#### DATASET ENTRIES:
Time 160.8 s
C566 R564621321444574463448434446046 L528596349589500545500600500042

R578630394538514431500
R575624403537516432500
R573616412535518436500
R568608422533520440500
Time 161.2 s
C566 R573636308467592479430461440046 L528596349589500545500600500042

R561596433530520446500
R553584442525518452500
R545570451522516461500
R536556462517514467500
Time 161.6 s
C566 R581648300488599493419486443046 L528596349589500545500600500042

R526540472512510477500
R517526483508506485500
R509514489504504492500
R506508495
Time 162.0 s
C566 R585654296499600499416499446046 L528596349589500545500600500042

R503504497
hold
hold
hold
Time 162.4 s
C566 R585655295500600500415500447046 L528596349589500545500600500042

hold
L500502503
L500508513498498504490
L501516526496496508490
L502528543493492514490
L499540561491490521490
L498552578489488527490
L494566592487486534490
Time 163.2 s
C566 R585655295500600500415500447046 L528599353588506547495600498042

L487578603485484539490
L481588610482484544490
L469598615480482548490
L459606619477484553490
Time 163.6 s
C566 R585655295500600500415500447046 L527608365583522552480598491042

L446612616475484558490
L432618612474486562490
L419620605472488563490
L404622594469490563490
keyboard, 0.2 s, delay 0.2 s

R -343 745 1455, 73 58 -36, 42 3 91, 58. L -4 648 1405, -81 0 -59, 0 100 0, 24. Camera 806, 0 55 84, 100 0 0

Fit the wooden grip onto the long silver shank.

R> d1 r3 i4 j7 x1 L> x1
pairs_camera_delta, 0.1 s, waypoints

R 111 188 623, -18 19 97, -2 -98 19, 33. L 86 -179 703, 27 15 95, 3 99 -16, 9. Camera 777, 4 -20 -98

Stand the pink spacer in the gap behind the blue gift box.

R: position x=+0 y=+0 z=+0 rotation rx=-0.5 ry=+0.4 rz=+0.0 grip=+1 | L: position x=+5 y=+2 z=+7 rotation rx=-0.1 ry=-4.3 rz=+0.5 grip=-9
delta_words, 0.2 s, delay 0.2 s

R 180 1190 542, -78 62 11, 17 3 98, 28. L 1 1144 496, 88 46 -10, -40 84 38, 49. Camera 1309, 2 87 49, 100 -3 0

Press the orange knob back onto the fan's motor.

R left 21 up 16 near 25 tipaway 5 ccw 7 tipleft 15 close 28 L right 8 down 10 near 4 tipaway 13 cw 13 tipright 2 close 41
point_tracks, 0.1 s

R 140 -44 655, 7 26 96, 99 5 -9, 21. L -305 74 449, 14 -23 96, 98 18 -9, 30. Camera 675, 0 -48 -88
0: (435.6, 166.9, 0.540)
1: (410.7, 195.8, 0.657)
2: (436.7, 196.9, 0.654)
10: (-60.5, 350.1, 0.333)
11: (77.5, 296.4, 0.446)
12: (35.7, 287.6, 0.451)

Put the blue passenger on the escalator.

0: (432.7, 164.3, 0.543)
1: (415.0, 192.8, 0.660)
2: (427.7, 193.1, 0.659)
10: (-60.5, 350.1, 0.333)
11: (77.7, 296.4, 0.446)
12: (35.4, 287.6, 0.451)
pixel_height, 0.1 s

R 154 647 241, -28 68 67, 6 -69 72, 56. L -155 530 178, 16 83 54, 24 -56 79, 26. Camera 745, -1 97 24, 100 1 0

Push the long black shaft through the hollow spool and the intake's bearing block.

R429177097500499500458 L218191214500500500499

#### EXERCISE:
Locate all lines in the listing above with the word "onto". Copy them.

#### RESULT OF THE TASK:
Fit the wooden grip onto the long silver shank.
Press the orange knob back onto the fan's motor.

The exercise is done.